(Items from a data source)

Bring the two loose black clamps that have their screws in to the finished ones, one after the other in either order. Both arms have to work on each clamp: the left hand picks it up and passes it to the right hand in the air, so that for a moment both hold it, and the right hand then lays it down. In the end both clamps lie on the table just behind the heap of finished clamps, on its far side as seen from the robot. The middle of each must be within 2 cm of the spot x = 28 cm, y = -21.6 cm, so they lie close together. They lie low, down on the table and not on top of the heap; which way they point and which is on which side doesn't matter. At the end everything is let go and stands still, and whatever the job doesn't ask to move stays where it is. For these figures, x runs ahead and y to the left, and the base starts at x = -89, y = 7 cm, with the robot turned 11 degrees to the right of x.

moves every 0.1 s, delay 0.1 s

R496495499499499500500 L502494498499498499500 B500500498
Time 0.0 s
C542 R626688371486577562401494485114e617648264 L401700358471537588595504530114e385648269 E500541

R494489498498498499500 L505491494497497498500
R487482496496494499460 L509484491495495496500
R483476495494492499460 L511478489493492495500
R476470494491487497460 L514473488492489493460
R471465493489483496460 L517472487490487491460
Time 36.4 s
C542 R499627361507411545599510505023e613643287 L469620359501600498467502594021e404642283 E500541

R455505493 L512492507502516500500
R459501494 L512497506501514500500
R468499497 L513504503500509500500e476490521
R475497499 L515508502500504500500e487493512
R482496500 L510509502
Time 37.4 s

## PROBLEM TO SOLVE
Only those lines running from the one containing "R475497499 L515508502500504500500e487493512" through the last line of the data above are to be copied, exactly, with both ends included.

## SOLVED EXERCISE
R475497499 L515508502500504500500e487493512
R482496500 L510509502
Time 37.4 s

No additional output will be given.